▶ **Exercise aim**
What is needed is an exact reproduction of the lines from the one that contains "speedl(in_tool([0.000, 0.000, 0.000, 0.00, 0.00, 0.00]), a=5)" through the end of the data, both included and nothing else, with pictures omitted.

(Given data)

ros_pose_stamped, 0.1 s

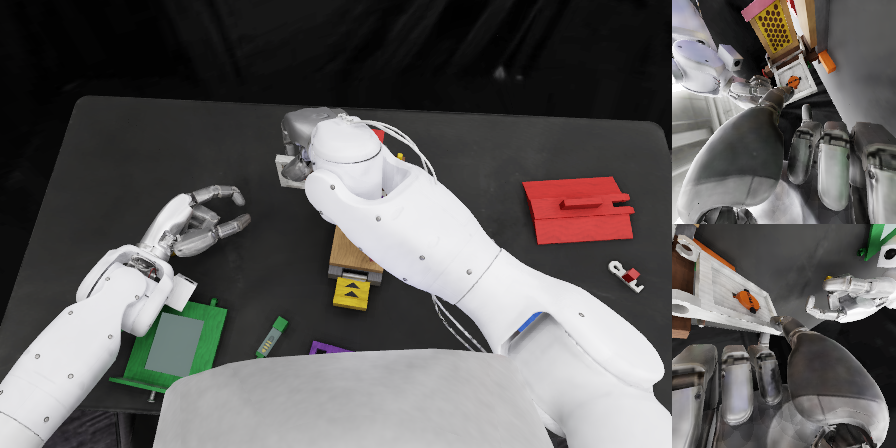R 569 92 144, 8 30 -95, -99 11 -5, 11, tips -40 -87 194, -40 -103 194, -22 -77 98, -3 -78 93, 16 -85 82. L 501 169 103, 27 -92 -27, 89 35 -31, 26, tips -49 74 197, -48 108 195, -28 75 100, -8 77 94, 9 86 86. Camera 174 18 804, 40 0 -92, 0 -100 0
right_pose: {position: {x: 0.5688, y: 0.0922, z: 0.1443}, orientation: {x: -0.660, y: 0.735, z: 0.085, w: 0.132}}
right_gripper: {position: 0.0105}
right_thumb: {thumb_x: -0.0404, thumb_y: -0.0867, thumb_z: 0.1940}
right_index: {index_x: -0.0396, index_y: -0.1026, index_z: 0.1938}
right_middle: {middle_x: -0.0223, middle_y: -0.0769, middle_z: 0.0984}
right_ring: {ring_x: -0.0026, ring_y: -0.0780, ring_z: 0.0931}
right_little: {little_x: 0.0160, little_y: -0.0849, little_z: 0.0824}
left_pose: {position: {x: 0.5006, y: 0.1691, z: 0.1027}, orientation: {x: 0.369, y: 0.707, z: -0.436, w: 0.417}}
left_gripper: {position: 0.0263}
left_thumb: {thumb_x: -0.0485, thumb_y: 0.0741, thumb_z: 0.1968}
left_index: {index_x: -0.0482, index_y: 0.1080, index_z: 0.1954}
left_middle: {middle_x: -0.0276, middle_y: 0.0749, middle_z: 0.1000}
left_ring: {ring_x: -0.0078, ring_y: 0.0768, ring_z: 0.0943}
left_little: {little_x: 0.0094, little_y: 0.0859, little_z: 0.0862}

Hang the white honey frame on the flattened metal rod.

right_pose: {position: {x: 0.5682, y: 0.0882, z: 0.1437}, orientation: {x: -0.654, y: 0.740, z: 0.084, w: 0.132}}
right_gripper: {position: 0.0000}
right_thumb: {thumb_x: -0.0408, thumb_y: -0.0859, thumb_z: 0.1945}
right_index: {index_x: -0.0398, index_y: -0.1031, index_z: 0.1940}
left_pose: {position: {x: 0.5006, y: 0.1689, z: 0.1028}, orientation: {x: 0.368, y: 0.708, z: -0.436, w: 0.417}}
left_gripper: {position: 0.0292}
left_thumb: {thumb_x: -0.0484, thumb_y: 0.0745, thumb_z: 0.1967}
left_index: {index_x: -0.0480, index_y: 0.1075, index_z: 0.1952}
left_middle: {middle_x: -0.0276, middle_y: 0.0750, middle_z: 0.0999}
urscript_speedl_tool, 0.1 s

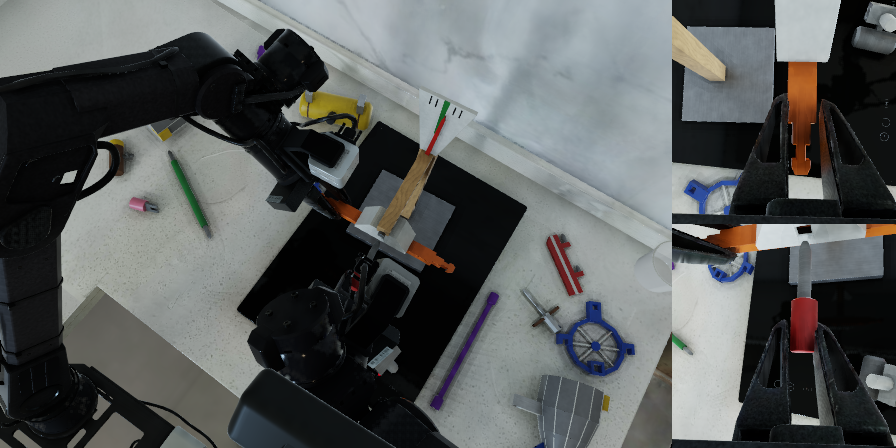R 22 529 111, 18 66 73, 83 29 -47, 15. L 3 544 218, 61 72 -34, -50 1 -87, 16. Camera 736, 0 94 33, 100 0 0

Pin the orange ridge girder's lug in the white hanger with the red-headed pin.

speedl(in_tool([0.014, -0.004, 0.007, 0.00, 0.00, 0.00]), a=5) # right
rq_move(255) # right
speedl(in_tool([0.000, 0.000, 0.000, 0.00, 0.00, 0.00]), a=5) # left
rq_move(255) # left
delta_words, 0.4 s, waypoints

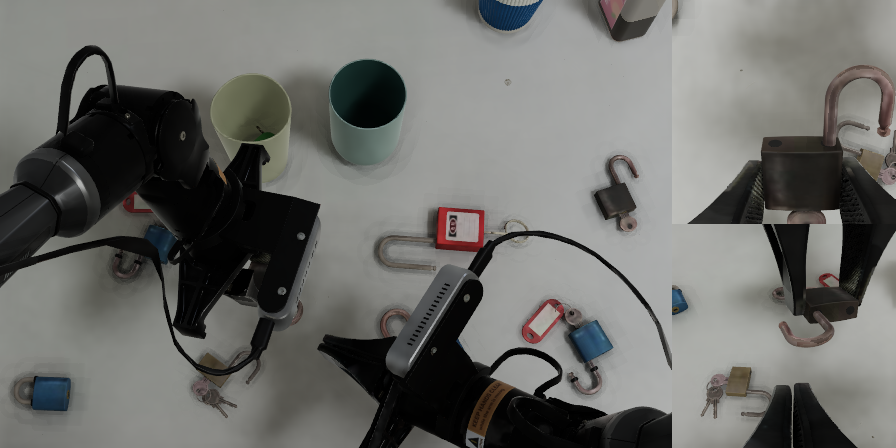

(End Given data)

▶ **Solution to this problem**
speedl(in_tool([0.000, 0.000, 0.000, 0.00, 0.00, 0.00]), a=5) # left
rq_move(255) # left
delta_words, 0.4 s, waypoints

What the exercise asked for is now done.